On Sun, 05 Dec 2004 06:16:54 -0700, Fred Bauder <fredbaud(a)ctelco.net> wrote:
Here's a question for you then. Do you want the
Arbitration Committee to use
"common sense" or follow established policies. (fyi, the Committee is
somewhat split on this point)
Fred
I think that 90% of all policies should apply to the main and Image:
namespaces (only 10% should apply to the other namespaces). The number
of policies should be pretty small (GFDL, NPOV, factual, be nice,
etc). The committee would go by the policy where one applies, but go
on common sense on most things.
From: Dori <slowpoke(a)gmail.com>
Reply-To: Dori <slowpoke(a)gmail.com>om>, Wikimedia Foundation Mailing List
<foundation-l(a)wikimedia.org>
Date: Sat, 4 Dec 2004 21:36:32 -0600
To: foundation-l(a)wikimedia.org
Subject: [Foundation-l] Policies expanding out of control
I am really concerned that the number and extent of policies on en
Wikipedia is getting seriously out of hand. It's true that some policy
needs are necessary, but I feel like it's getting to the point where
you must have memorized hundreds of pages, spanning hundreds of
kilobytes of text, just to be able to edit within the "rules". Unless
you're spending most of your waking moments on Wikipedia, and keeping
up with all the new rules and decisions, you're unlikely to keep up
with all this. This is especially hard on admins who are the targets
of disruptive users.
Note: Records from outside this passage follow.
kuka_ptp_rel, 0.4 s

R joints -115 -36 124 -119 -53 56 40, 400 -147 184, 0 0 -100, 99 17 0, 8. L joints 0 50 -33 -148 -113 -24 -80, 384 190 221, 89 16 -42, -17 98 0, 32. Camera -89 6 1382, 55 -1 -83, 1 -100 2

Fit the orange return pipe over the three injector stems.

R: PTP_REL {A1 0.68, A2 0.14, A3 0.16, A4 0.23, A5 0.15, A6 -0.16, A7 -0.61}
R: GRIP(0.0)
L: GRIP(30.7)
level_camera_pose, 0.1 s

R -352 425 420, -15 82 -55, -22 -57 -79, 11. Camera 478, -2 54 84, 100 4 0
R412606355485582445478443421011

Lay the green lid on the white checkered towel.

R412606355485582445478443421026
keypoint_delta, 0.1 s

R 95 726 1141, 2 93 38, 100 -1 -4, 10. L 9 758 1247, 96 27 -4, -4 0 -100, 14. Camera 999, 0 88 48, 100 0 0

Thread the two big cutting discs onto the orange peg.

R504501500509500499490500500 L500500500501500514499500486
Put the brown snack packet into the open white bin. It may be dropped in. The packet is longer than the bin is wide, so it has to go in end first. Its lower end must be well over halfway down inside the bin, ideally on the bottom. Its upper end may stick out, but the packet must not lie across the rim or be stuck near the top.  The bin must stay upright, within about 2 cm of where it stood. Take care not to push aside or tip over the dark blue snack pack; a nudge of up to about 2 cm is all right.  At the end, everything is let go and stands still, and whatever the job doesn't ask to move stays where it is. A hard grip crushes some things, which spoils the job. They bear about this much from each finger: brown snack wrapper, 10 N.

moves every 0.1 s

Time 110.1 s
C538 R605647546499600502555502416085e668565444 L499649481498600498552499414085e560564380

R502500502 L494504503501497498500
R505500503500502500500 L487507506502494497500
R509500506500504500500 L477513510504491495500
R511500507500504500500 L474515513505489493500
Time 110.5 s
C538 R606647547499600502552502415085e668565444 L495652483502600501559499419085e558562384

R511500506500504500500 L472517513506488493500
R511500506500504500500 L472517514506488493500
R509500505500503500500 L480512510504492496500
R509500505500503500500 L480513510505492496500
I am not saying that there shouldn't be
accountability, but all these rules is making the whole editing
process a whole lot less fun than it used to be. I am already feeling
like I should stop being an admin, and if the policy explosion extends
much further into the normal editing, I'd probably stop editing
altogether. Common sense seems to be going out the window.
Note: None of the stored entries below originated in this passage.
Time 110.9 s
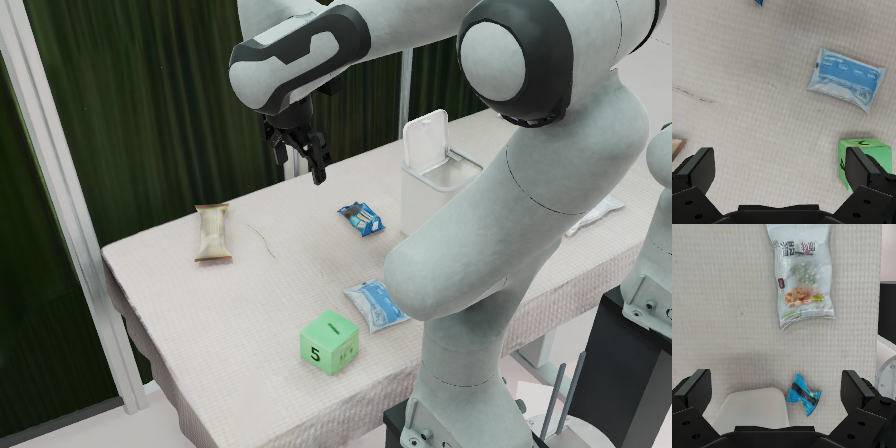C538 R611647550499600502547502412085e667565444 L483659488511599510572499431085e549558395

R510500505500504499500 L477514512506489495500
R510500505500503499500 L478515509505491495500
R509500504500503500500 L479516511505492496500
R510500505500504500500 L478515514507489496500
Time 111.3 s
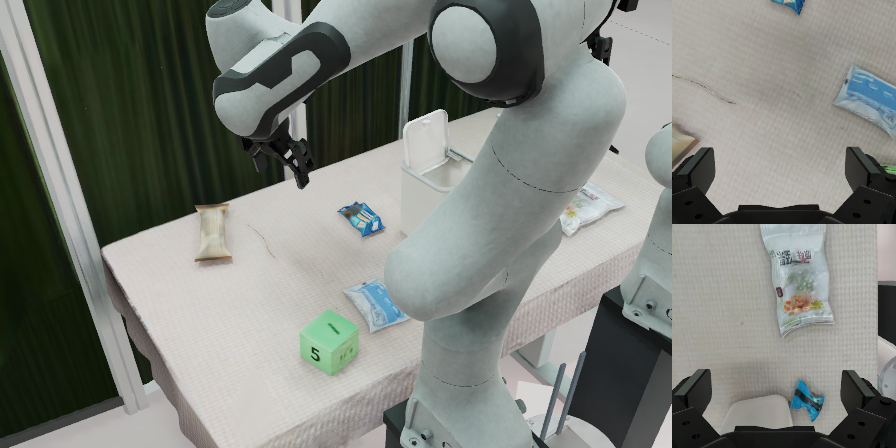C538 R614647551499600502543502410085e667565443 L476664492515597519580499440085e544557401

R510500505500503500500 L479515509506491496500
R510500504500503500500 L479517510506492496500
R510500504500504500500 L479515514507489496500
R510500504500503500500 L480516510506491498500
It used to be that we had mostly guidelines, but at some point
guidelines seems to have moved into policy, and users are using these
to clobber each other left and right. I think this is a looming threat
to Wikipedia. The bureacracy level is increasing every day. I don't
think that the benefits of the increased bureacracy outweigh the added
complexity. Obviously Wikipedia is a lot bigger than it used to be,
but I think the medicine might turn into a new disease.